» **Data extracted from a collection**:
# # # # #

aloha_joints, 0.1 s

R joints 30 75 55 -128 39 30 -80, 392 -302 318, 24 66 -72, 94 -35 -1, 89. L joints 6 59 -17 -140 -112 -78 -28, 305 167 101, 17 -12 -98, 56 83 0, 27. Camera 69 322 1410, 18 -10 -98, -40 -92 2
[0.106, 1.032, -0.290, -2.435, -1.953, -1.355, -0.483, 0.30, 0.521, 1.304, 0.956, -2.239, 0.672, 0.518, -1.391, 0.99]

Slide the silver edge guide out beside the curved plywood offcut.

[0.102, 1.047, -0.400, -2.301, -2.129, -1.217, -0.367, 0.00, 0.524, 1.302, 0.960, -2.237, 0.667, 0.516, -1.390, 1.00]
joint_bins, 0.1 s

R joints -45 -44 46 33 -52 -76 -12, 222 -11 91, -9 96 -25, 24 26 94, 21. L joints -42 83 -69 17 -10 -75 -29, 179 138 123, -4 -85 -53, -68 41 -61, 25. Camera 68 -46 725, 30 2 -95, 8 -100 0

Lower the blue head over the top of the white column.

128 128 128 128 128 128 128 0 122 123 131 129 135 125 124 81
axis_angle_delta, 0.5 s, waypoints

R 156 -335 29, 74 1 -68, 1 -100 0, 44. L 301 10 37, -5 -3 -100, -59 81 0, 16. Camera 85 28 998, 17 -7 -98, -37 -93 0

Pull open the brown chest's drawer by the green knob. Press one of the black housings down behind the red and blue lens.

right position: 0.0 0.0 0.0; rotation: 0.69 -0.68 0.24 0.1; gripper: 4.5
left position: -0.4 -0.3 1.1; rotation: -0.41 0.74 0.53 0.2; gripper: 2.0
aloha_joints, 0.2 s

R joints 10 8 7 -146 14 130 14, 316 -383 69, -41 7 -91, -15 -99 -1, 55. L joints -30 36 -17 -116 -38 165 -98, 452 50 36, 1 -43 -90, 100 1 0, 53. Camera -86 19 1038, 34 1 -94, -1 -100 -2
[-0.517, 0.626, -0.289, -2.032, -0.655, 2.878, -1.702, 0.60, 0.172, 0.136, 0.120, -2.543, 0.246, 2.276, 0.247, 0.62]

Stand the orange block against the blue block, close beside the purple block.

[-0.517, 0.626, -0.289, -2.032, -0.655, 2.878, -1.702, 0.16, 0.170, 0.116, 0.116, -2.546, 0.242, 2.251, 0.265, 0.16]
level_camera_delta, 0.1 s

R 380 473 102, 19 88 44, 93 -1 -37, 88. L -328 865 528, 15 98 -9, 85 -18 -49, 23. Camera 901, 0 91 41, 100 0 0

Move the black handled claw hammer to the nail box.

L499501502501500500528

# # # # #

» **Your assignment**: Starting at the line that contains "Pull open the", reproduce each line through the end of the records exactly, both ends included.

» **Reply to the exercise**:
Pull open the brown chest's drawer by the green knob. Press one of the black housings down behind the red and blue lens.

right position: 0.0 0.0 0.0; rotation: 0.69 -0.68 0.24 0.1; gripper: 4.5
left position: -0.4 -0.3 1.1; rotation: -0.41 0.74 0.53 0.2; gripper: 2.0
aloha_joints, 0.2 s

R joints 10 8 7 -146 14 130 14, 316 -383 69, -41 7 -91, -15 -99 -1, 55. L joints -30 36 -17 -116 -38 165 -98, 452 50 36, 1 -43 -90, 100 1 0, 53. Camera -86 19 1038, 34 1 -94, -1 -100 -2
[-0.517, 0.626, -0.289, -2.032, -0.655, 2.878, -1.702, 0.60, 0.172, 0.136, 0.120, -2.543, 0.246, 2.276, 0.247, 0.62]

Stand the orange block against the blue block, close beside the purple block.

[-0.517, 0.626, -0.289, -2.032, -0.655, 2.878, -1.702, 0.16, 0.170, 0.116, 0.116, -2.546, 0.242, 2.251, 0.265, 0.16]
level_camera_delta, 0.1 s

R 380 473 102, 19 88 44, 93 -1 -37, 88. L -328 865 528, 15 98 -9, 85 -18 -49, 23. Camera 901, 0 91 41, 100 0 0

Move the black handled claw hammer to the nail box.

L499501502501500500528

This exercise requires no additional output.